As the leaves begin to change, bartenders across the country have started mixing up autumn-ready cocktails with pumpkin, cider and, of course, maple syrup. Though the harvest season for maple starts in the winter, using the sweet, spiced goodness in a drink is a surefire way to make a cocktail scream fall. From maple-bacon sippers to a boozy, drinkable pancake, these are the seven best maple syrup cocktails to drink in bars right now.

1. Ginger (Mace, New York City)

image: Dan Q. Dao

At his spice-heavy cocktail emporium, bar man Nico de Soto whips up a even more refreshing take on the Stone Fence, a two-ingredient autumnal classic traditionally made using two ounces of spirit topped with apple cider. In De Soto’s take, a curious but mild marshmallow-milk-washed bourbon is mixed with sweet carrot acid and a house-made ginger-maple syrup, then finished with a crisp AVAL Cidre Artisanal.
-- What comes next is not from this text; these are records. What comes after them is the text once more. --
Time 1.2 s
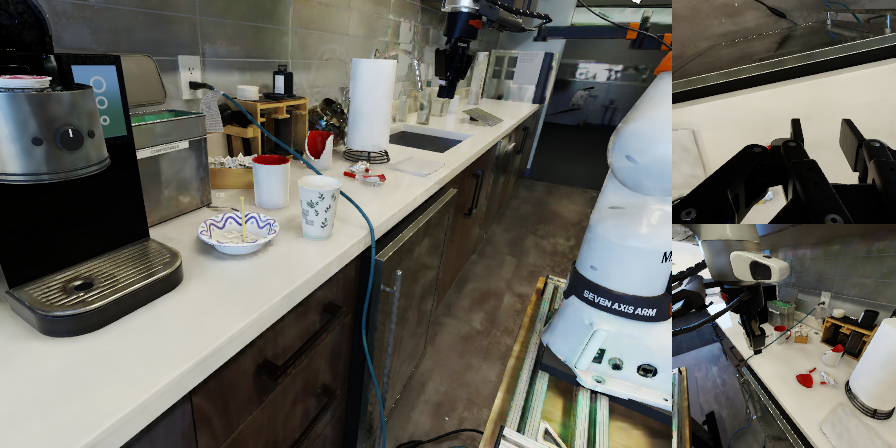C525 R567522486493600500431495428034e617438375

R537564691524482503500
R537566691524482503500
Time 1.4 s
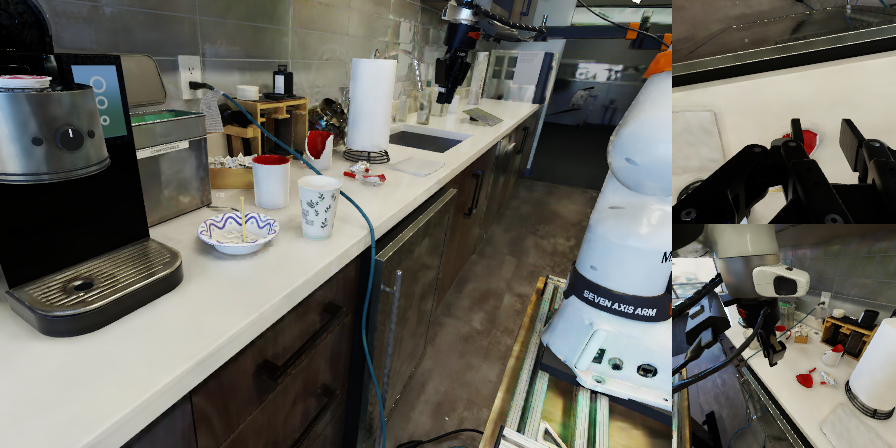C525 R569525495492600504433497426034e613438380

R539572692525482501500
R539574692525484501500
2. The Short Stack (Nellcôte, Chicago)

image: Element Collective

It’s fitting that this charming French-inspired neighborhood eatery would jigger up a drink inspired by pancakes. Bar man Erik Inda refers to his creation as a “drinkable blueberry pancake that comes with a polite buzz.” And he’s not wrong: A five-day, house-infused blueberry vodka is literally fortified with buttermilk, a whole egg and vanilla; and in place of fruity compotes, Inda uses maple and pomegranate syrups. The mix is dry-shaken first, then shaken with ice, strained into a coupe and garnished with swirls of Angostura bitters. It’s boozy breakfast on a whole new level.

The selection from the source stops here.